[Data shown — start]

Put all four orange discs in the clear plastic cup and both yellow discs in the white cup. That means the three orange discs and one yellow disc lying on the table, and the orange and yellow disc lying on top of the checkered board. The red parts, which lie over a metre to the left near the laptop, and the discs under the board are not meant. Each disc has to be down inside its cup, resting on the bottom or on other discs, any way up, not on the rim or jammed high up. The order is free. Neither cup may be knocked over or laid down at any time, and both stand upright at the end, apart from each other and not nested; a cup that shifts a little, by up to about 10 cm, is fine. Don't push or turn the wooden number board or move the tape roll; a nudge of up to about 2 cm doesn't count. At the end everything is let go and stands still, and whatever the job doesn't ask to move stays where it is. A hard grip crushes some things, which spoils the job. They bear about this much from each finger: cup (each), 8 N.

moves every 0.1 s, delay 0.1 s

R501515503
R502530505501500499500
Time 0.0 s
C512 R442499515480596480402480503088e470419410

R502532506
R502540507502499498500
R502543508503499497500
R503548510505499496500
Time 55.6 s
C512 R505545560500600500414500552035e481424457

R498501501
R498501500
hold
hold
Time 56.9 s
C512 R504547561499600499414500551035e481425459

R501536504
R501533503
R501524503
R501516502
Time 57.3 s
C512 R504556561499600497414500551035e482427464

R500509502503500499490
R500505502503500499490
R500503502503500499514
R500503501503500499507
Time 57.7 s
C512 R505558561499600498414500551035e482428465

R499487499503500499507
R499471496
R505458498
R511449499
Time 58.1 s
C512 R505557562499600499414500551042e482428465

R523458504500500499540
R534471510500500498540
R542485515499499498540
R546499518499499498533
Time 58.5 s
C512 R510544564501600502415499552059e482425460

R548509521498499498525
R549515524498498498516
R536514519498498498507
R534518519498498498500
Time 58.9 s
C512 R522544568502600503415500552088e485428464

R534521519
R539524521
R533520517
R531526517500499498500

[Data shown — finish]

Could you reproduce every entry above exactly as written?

Put all four orange discs in the clear plastic cup and both yellow discs in the white cup. That means the three orange discs and one yellow disc lying on the table, and the orange and yellow disc lying on top of the checkered board. The red parts, which lie over a metre to the left near the laptop, and the discs under the board are not meant. Each disc has to be down inside its cup, resting on the bottom or on other discs, any way up, not on the rim or jammed high up. The order is free. Neither cup may be knocked over or laid down at any time, and both stand upright at the end, apart from each other and not nested; a cup that shifts a little, by up to about 10 cm, is fine. Don't push or turn the wooden number board or move the tape roll; a nudge of up to about 2 cm doesn't count. At the end everything is let go and stands still, and whatever the job doesn't ask to move stays where it is. A hard grip crushes some things, which spoils the job. They bear about this much from each finger: cup (each), 8 N.

moves every 0.1 s, delay 0.1 s

R501515503
R502530505501500499500
Time 0.0 s
C512 R442499515480596480402480503088e470419410

R502532506
R502540507502499498500
R502543508503499497500
R503548510505499496500
Time 55.6 s
C512 R505545560500600500414500552035e481424457

R498501501
R498501500
hold
hold
Time 56.9 s
C512 R504547561499600499414500551035e481425459

R501536504
R501533503
R501524503
R501516502
Time 57.3 s
C512 R504556561499600497414500551035e482427464

R500509502503500499490
R500505502503500499490
R500503502503500499514
R500503501503500499507
Time 57.7 s
C512 R505558561499600498414500551035e482428465

R499487499503500499507
R499471496
R505458498
R511449499
Time 58.1 s
C512 R505557562499600499414500551042e482428465

R523458504500500499540
R534471510500500498540
R542485515499499498540
R546499518499499498533
Time 58.5 s
C512 R510544564501600502415499552059e482425460

R548509521498499498525
R549515524498498498516
R536514519498498498507
R534518519498498498500
Time 58.9 s
C512 R522544568502600503415500552088e485428464

R534521519
R539524521
R533520517
R531526517500499498500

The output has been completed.